RainmakerThinking, Inc.

March 03, 2008

We refer to the 7.5% of the workforce born before 1946 as the Schwartzkopf Generation, with all due respect to the General. In the United States alone that amounts to more than five million workers, representing an incredible store of skill, knowledge, wisdom, institutional memory, relationships, and the last vestiges of the old fashioned work ethic. Nine points on which to focus:

1. They are the true change masters of the workforce, despite their reputation as change resisters. If they seem skeptical about your new idea, it might be they are remembering when it was a “new idea” thirty years ago… and then again twenty years ago… and then again ten years ago. Tap into their institutional memory and use it to steer your organization, your team, and your career through today’s minefield of constant change. Remember this: To understand the new, you must study the old.

2. Most are still hoping to cash-out their investments in the old-fashioned workplace bargain. Having started their careers in the 1950s and 1960s, they built their careers during an era when the historically anomalous myth of job security made sense. Many followed the old-fashioned career path, making lots of short-term sacrifices every step of the way in exchange for promised rewards that vest in the long-term. With pensions on ever-shifting terrain, some will be severely disappointed, and all are watching with trepidation. Maybe that’s what they mean when they say, “loyalty is dead.”

3. On the one hand, they find it vaguely insulting, but mostly inconvenient, that their young colleagues won’t happily do all the grunt work, be last in line for every perk, and make no demands. On the other hand, they know that today’s young workers would be fools to pay their dues and climb the ladder the old-fashioned way. Then again, that realization makes most Schwartzkopfers feel a little sad.

4. Those who have earned seniority, tend to feel strongly it should be valued and rewarded. Still, most Schwartzkopfers are thinking like free agents too, nowadays: “What’s the deal around here?”

5. Schwartzkopfers want to follow strong leaders.

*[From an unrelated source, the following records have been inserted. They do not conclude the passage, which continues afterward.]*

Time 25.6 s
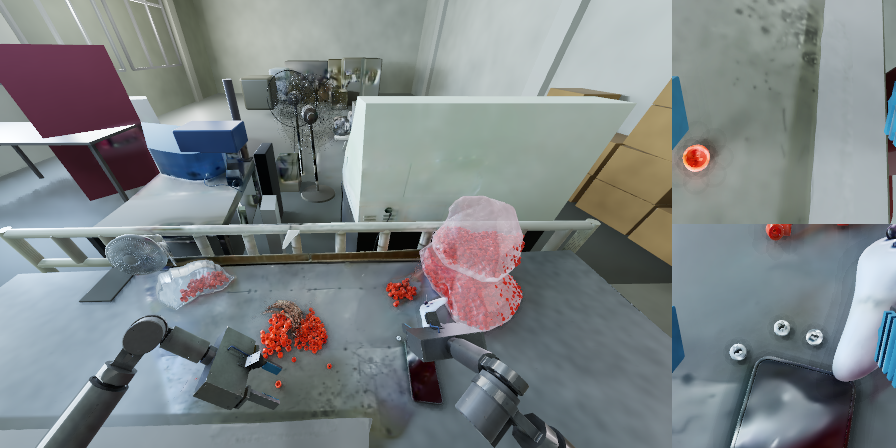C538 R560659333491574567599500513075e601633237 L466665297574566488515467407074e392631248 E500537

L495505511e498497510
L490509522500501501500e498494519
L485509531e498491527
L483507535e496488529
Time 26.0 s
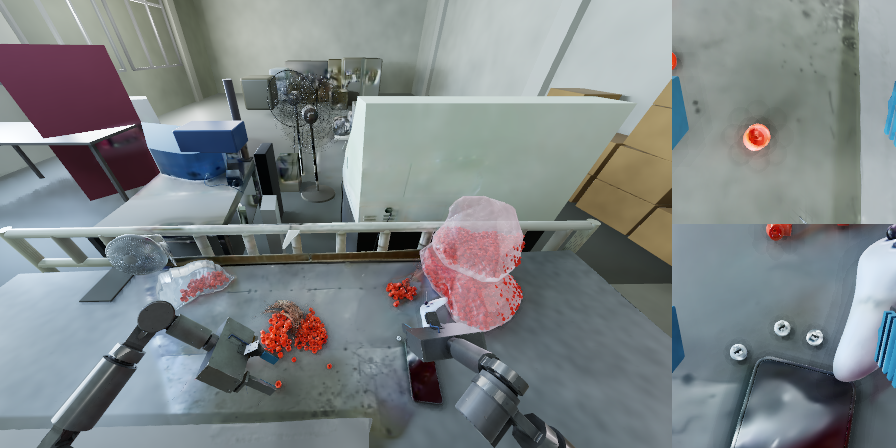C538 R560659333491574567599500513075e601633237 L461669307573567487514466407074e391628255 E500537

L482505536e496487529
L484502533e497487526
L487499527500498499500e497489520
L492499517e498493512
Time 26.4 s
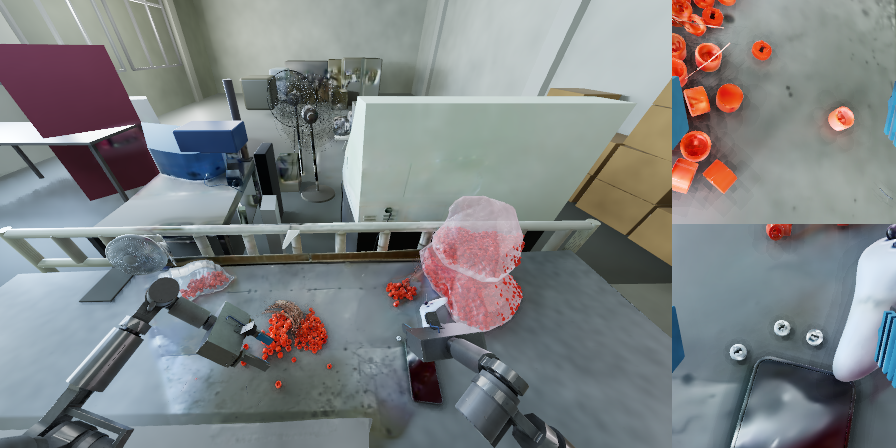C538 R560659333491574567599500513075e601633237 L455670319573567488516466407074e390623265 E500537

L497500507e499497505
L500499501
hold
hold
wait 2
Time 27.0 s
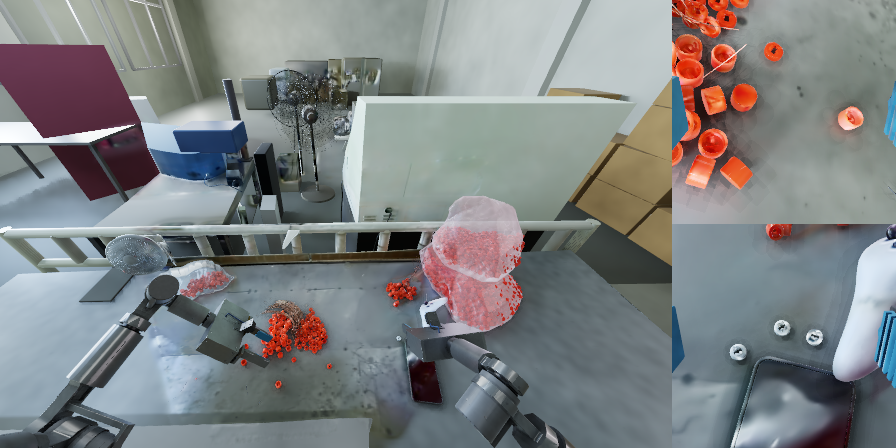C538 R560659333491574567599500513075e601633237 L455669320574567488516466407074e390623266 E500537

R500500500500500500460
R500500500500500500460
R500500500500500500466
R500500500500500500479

Remember General Schwartzkopf’s Rules: ‘When in command, take charge.’ and ‘When in doubt, do what’s right.’

6. Schwartzkopfers thrive on standard operating procedures, written and verbal.

7. Armed with clear guidelines, Schwartzkopfers will be among the most innovative members of the team… in between the lines of course.

8. Create knowledge transfer programs where your oldest and most experienced employees can be honored and rewarded for sharing their wisdom. Capture that knowledge in tangible information assets.

9. Create flexible work programs so older workers can keep working. Build a reserve army of semi-retired older workers who still work part-time, flex-time, or at least sometime. If it works, extend the practice to departing employees in good standing of all ages.